IMPORTANCE: While a high risk of nonmelanoma skin cancer is well recognized in solid-organ transplant recipients, the risk of skin cancer in hematopoietic stem-cell transplant (HSCT) recipients has not been extensively studied.

OBJECTIVE: To determine the risk of cutaneous cancer in HSCT recipients and compare it with the risk in renal transplant recipients (RTRs) and individuals who have not received any transplant.

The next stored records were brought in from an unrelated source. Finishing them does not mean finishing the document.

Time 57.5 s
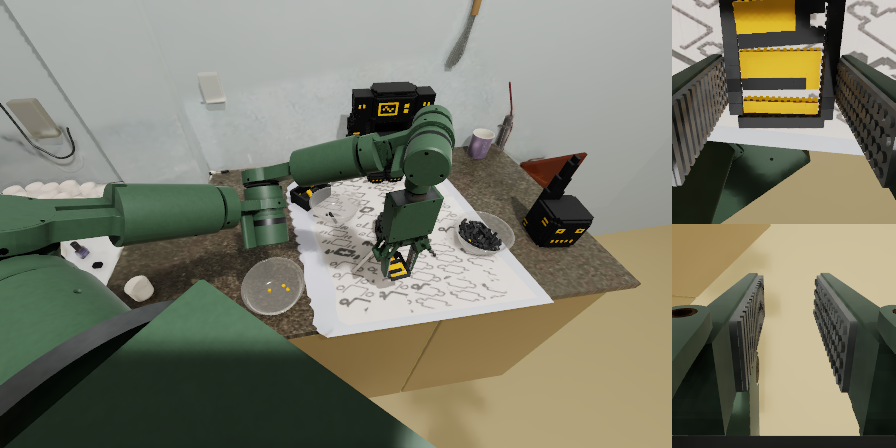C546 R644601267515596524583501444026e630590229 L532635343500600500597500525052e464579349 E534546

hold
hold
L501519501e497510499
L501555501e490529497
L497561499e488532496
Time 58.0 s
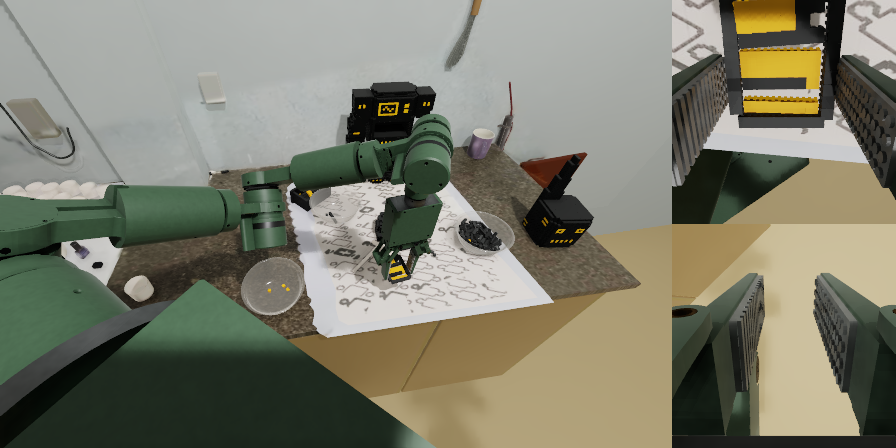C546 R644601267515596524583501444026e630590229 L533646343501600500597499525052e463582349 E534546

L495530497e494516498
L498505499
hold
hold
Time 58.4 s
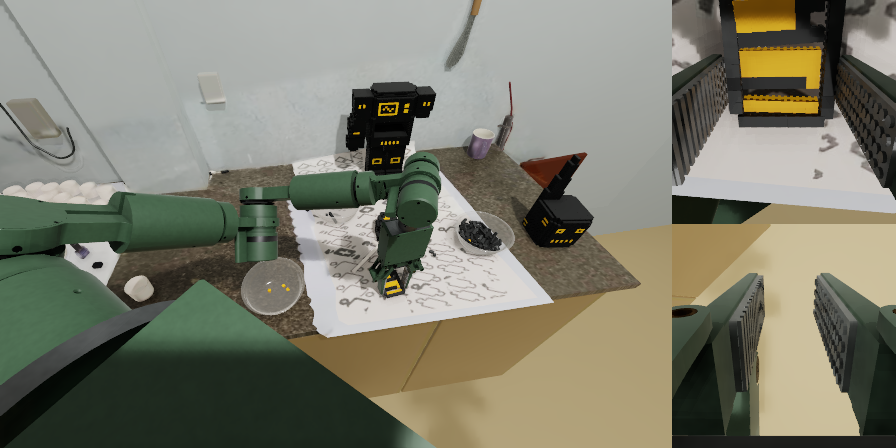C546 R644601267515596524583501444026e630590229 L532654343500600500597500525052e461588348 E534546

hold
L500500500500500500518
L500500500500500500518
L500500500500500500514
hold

DESIGN, SETTING, AND PARTICIPANTS: A nationwide population-based cohort study from the Danish National Hospital Register including 3302 patients who underwent HSCT (1007 allogeneic, 2295 autologous) from 1999 through 2014, 4789 RTRs from 1976 through 2014, and 10 age- and sex-matched nontransplanted individuals for each of the groups from the background population. Person-years at risk were calculated from the time of study inclusion until first cutaneous cancer. To compare the risk of skin cancer between transplant recipients and background population, we used a stratified proportional hazard regression model for hazard ratio (HR) estimations. By use of the cumulative incidence, we estimated 5- and 10-year risks of skin cancers. All RTR and HSCT recipients were treated and followed up in specialized hospital departments in Denmark (total population 5.7 million).

MAIN OUTCOMES AND MEASURES: Primary outcomes were time to first appearance of basal cell carcinoma (BCC), squamous cell carcinoma (SCC), or malignant melanoma (MM) and comparative risk estimates of cutaneous cancers in HSCT recipients and RTRs. The hypothesis was tested during data collection.

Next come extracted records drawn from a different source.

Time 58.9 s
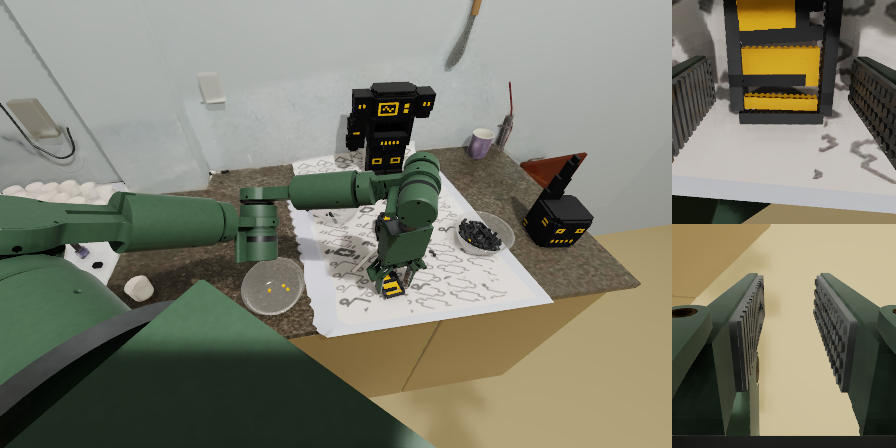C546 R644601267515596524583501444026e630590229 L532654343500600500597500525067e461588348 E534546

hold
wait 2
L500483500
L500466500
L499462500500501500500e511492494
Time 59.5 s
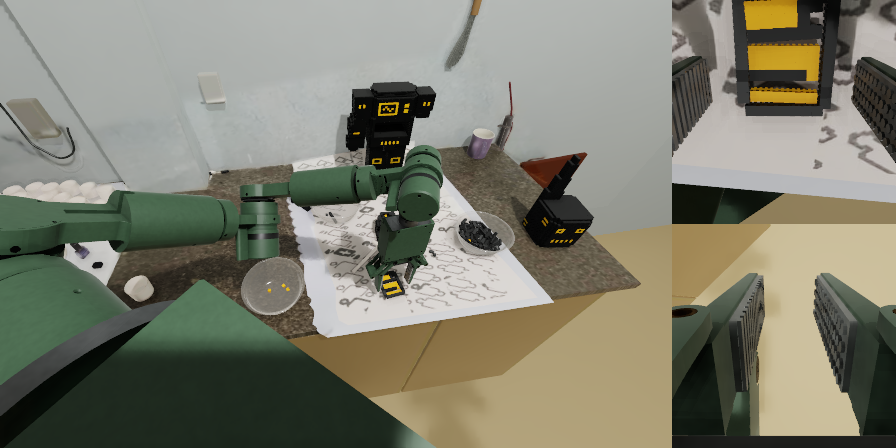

RESULTS: Allogeneic HSCT recipients had an increased risk of BCC, SCC, and MM, with respective HRs of 3.1 (95% CI, 1.9-5.2), 18.3 (95% CI, 4.1-81.8), and 5.5 (95% CI, 1.7-17.7) compared with the background population. Compared with RTRs, allogeneic HSCT recipients had a 3-fold higher risk of MM. The risk of BCC after allogeneic HSCT was seen only in patients conditioned with total-body irradiation (HR, 3.9 [95% CI, 2.6-6.8]). The risk of BCC was similar for allogeneic HSCT recipients and RTRs, while the risk of SCC was highest for RTRs. Autologous HSCT recipients had no increased risk of skin cancer.

CONCLUSIONS AND RELEVANCE: Allogeneic HSCT recipients have an increased risk of BCC, SCC, and MM. Total-body irradiation was a major determinant for BCC. Our findings indicate the relevance of dermatologic follow-up in HSCT recipients.